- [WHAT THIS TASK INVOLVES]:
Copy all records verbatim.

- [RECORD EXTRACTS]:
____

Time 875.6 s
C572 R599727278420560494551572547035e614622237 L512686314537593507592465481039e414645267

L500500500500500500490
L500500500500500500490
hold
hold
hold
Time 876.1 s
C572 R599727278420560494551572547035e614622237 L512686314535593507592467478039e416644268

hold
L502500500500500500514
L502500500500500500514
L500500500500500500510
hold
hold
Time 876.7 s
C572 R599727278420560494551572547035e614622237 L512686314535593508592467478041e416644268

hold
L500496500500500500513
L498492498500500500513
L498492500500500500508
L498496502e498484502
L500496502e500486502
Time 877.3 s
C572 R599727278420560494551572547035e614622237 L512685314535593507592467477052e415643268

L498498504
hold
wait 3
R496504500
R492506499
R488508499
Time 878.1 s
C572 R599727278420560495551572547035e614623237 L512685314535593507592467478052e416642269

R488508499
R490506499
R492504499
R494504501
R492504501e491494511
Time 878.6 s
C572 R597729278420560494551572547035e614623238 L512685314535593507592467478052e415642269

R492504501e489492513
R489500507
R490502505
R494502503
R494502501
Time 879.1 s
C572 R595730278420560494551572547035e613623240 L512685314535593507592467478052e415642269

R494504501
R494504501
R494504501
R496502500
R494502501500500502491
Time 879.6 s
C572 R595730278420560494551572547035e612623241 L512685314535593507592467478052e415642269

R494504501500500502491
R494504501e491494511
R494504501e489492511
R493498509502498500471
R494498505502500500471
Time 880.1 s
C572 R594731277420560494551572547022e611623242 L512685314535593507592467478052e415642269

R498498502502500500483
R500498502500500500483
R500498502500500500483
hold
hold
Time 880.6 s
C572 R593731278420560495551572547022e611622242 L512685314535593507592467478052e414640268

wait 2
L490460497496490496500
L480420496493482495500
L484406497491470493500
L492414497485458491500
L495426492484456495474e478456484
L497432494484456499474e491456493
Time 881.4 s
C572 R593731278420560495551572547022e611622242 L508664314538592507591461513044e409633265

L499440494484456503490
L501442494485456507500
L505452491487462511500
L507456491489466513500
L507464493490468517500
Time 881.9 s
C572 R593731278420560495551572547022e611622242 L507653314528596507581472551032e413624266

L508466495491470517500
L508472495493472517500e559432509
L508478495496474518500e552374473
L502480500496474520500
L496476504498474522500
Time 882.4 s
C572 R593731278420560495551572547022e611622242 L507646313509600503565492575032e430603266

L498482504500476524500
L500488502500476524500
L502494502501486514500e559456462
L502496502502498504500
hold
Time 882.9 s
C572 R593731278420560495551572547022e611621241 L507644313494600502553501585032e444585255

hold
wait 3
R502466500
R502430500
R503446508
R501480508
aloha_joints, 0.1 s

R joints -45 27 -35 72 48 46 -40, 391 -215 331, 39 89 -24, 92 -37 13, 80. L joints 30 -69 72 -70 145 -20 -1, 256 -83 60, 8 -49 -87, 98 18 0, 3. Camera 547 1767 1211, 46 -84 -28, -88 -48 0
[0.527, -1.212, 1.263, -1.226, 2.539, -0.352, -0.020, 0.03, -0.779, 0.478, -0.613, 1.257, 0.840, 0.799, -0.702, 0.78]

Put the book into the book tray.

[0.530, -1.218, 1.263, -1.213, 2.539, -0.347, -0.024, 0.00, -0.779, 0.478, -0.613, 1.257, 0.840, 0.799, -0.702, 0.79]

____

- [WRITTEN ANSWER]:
Time 875.6 s
C572 R599727278420560494551572547035e614622237 L512686314537593507592465481039e414645267

L500500500500500500490
L500500500500500500490
hold
hold
hold
Time 876.1 s
C572 R599727278420560494551572547035e614622237 L512686314535593507592467478039e416644268

hold
L502500500500500500514
L502500500500500500514
L500500500500500500510
hold
hold
Time 876.7 s
C572 R599727278420560494551572547035e614622237 L512686314535593508592467478041e416644268

hold
L500496500500500500513
L498492498500500500513
L498492500500500500508
L498496502e498484502
L500496502e500486502
Time 877.3 s
C572 R599727278420560494551572547035e614622237 L512685314535593507592467477052e415643268

L498498504
hold
wait 3
R496504500
R492506499
R488508499
Time 878.1 s
C572 R599727278420560495551572547035e614623237 L512685314535593507592467478052e416642269

R488508499
R490506499
R492504499
R494504501
R492504501e491494511
Time 878.6 s
C572 R597729278420560494551572547035e614623238 L512685314535593507592467478052e415642269

R492504501e489492513
R489500507
R490502505
R494502503
R494502501
Time 879.1 s
C572 R595730278420560494551572547035e613623240 L512685314535593507592467478052e415642269

R494504501
R494504501
R494504501
R496502500
R494502501500500502491
Time 879.6 s
C572 R595730278420560494551572547035e612623241 L512685314535593507592467478052e415642269

R494504501500500502491
R494504501e491494511
R494504501e489492511
R493498509502498500471
R494498505502500500471
Time 880.1 s
C572 R594731277420560494551572547022e611623242 L512685314535593507592467478052e415642269

R498498502502500500483
R500498502500500500483
R500498502500500500483
hold
hold
Time 880.6 s
C572 R593731278420560495551572547022e611622242 L512685314535593507592467478052e414640268

wait 2
L490460497496490496500
L480420496493482495500
L484406497491470493500
L492414497485458491500
L495426492484456495474e478456484
L497432494484456499474e491456493
Time 881.4 s
C572 R593731278420560495551572547022e611622242 L508664314538592507591461513044e409633265

L499440494484456503490
L501442494485456507500
L505452491487462511500
L507456491489466513500
L507464493490468517500
Time 881.9 s
C572 R593731278420560495551572547022e611622242 L507653314528596507581472551032e413624266

L508466495491470517500
L508472495493472517500e559432509
L508478495496474518500e552374473
L502480500496474520500
L496476504498474522500
Time 882.4 s
C572 R593731278420560495551572547022e611622242 L507646313509600503565492575032e430603266

L498482504500476524500
L500488502500476524500
L502494502501486514500e559456462
L502496502502498504500
hold
Time 882.9 s
C572 R593731278420560495551572547022e611621241 L507644313494600502553501585032e444585255

hold
wait 3
R502466500
R502430500
R503446508
R501480508
aloha_joints, 0.1 s

R joints -45 27 -35 72 48 46 -40, 391 -215 331, 39 89 -24, 92 -37 13, 80. L joints 30 -69 72 -70 145 -20 -1, 256 -83 60, 8 -49 -87, 98 18 0, 3. Camera 547 1767 1211, 46 -84 -28, -88 -48 0
[0.527, -1.212, 1.263, -1.226, 2.539, -0.352, -0.020, 0.03, -0.779, 0.478, -0.613, 1.257, 0.840, 0.799, -0.702, 0.78]

Put the book into the book tray.

[0.530, -1.218, 1.263, -1.213, 2.539, -0.347, -0.024, 0.00, -0.779, 0.478, -0.613, 1.257, 0.840, 0.799, -0.702, 0.79]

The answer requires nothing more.